By modifying natural enzymes, however, Griswold and his team have invented a new type of attack that bacteria struggle to resist. One such enzyme, a modified version of lysostaphin called F12, effectively breaks down MRSA’s cell walls and is engineered to evade immune detection.
This “de-immunized” feature solves the problem of previous lysin-based treatments, which triggered immune responses and limited repeated dosing. In lab tests, F12 has demonstrated remarkable efficacy, suggesting it might serve as a reliable new tool in the dwindling arsenal against superbugs.
“Lysins are one of the most promising next-generation antibiotics,” says Griswold. “They kill drug-sensitive and drug-resistant bacteria with equal efficacy, can potentially suppress new resistance phenotypes, and have laser-like precision.”
“Bact” to the Future
Months after the Pseudomonas outbreak, Zegans and other ocular microbiologists published a commentary on the infection with Geisel MD-MBA candidate Frida Velcani. By June 2023, he had co-authored a study on the efficacy of cefiderocol—a drug that slips into bacteria using their own iron transport system—in the treatment of corneal infections with the outbreak strain of Pseudomonas. The group also obtained NIH funding to further their investigations.
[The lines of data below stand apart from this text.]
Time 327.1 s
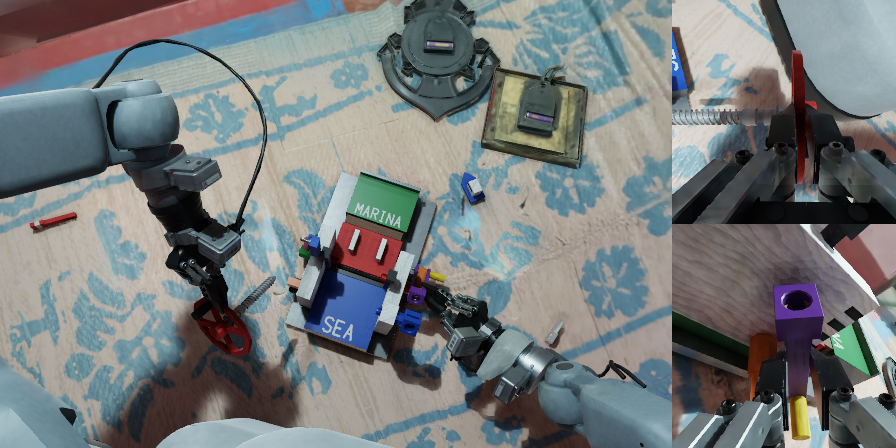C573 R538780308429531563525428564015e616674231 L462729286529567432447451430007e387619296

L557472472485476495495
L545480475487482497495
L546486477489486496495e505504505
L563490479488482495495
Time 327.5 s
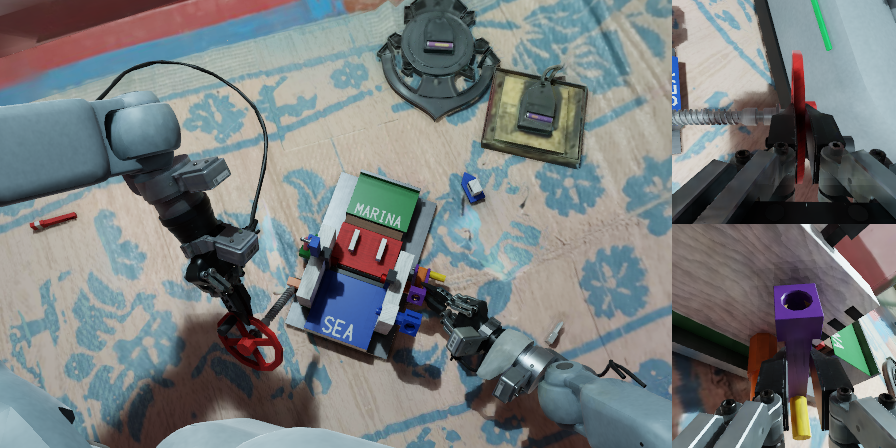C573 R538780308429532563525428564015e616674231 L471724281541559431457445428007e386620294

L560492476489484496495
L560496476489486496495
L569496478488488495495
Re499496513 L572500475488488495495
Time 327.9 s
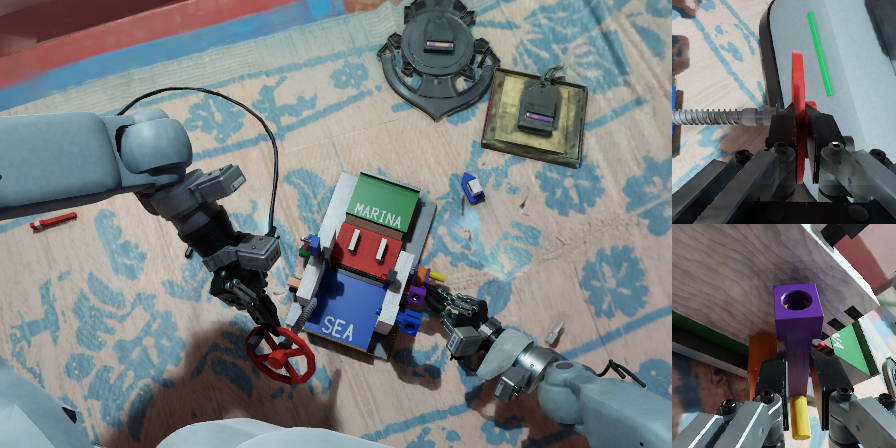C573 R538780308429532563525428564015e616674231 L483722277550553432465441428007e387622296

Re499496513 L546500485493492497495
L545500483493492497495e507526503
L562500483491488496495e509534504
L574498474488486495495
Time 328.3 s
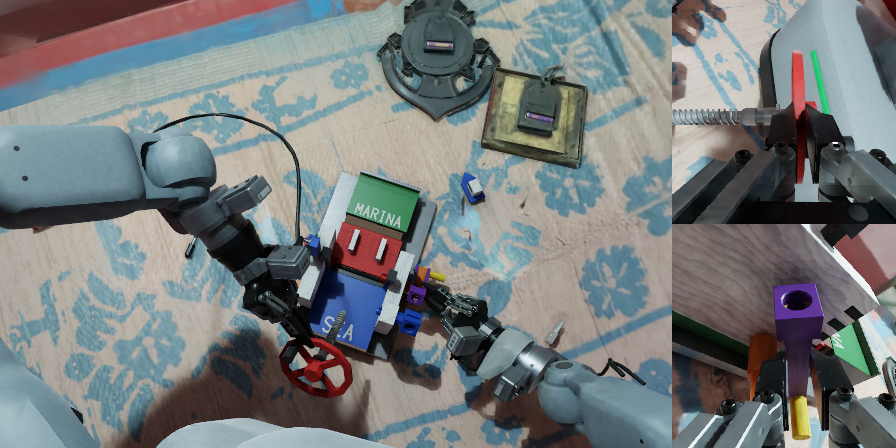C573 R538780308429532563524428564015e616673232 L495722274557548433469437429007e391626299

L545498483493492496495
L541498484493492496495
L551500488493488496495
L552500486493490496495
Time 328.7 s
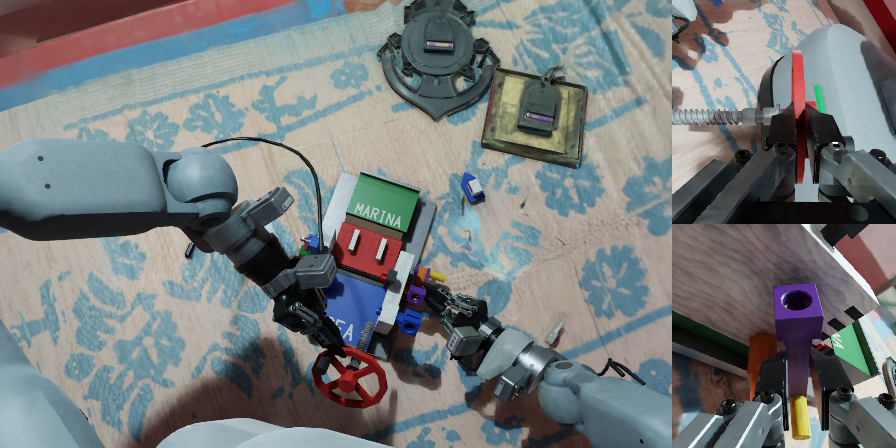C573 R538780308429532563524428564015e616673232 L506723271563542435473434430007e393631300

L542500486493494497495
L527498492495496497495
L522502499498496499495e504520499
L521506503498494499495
It’s one of many examples of how Dartmouth researchers and clinicians are turning crisis into innovation—and how they might just outrun the superbugs. The more Martin advances lab diagnostics, Schultz models dose dynamics, Wang stewards doctors, Ross breaks up biofilms, Griswold engineers enzymes, and Elliott lights up wounds, the more physicians like Gitajn can save patients from losing life or limb—and keep resistance at bay.